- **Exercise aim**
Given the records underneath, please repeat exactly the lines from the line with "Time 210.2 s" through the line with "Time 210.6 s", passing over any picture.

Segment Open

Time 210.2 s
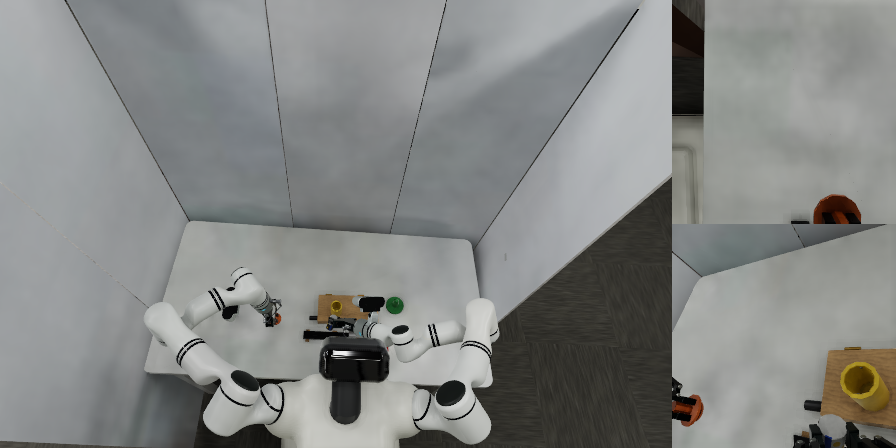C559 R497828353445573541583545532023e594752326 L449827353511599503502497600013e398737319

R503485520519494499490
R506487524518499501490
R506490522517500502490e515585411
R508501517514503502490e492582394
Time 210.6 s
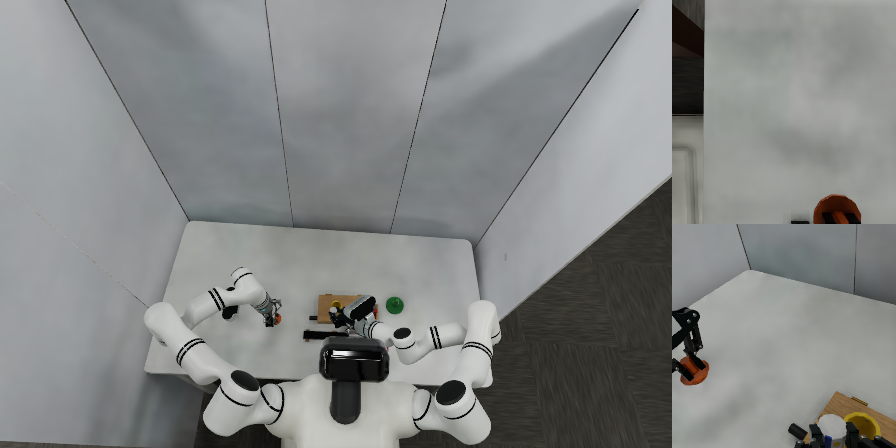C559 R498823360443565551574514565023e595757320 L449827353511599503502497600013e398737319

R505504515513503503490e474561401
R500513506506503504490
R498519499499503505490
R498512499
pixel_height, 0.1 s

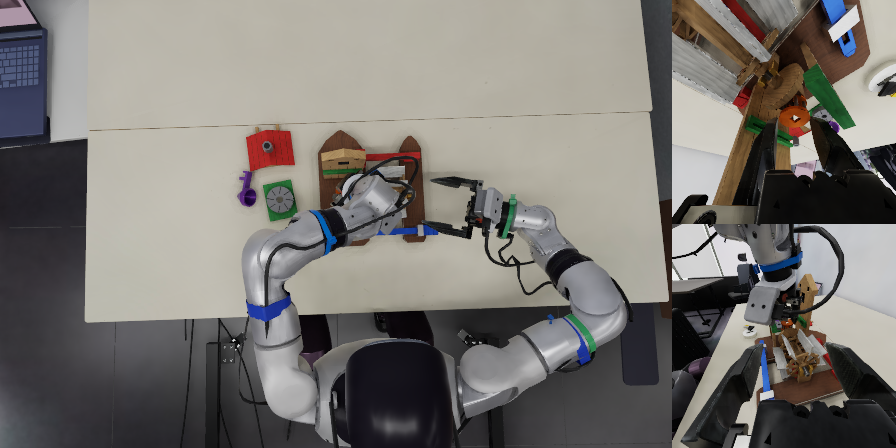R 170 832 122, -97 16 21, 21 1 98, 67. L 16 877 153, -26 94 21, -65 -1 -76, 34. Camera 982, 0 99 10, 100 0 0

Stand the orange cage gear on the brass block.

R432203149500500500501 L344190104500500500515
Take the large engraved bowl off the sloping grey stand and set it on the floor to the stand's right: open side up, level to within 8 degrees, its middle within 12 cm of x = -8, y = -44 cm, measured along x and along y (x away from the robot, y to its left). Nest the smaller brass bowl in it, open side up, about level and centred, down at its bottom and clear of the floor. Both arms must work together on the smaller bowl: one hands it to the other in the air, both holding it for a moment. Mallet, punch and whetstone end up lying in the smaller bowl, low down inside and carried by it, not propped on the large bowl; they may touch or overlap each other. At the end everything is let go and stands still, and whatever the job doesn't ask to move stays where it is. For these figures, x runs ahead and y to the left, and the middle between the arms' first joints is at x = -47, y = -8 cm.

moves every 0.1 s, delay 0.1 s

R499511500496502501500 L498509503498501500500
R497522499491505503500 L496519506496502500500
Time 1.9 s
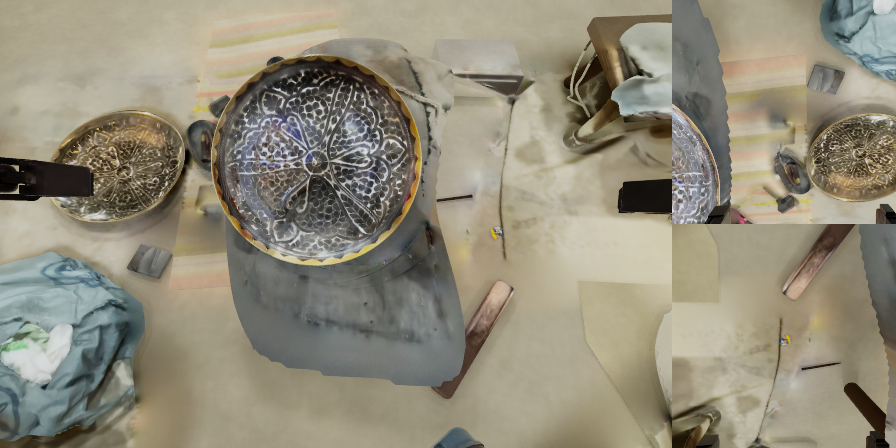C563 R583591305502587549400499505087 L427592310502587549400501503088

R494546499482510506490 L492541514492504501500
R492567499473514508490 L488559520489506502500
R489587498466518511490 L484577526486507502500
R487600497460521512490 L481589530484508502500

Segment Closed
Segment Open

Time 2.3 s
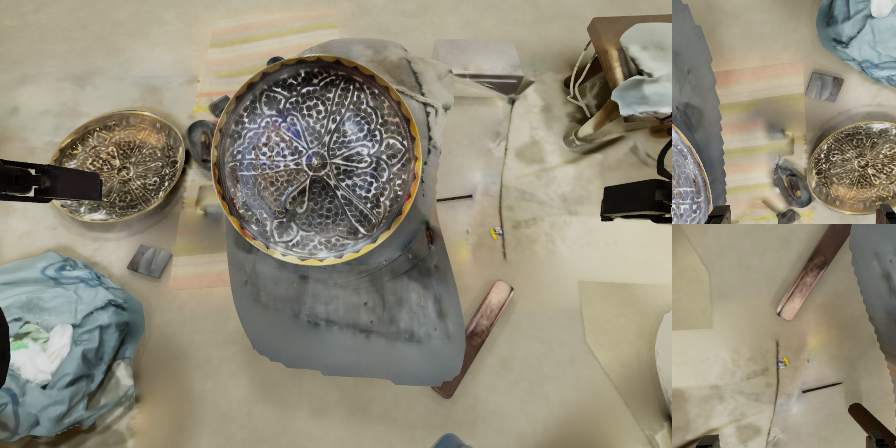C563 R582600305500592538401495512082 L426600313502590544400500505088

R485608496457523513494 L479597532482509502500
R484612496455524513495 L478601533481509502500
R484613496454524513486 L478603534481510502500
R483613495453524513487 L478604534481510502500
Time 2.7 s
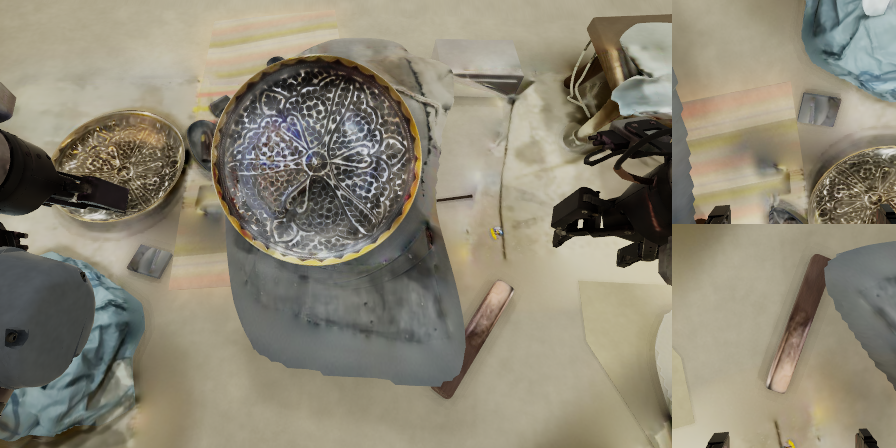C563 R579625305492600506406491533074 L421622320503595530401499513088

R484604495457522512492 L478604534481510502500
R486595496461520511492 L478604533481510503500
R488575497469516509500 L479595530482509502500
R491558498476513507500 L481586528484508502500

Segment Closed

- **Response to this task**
Time 210.2 s
C559 R497828353445573541583545532023e594752326 L449827353511599503502497600013e398737319

R503485520519494499490
R506487524518499501490
R506490522517500502490e515585411
R508501517514503502490e492582394
Time 210.6 s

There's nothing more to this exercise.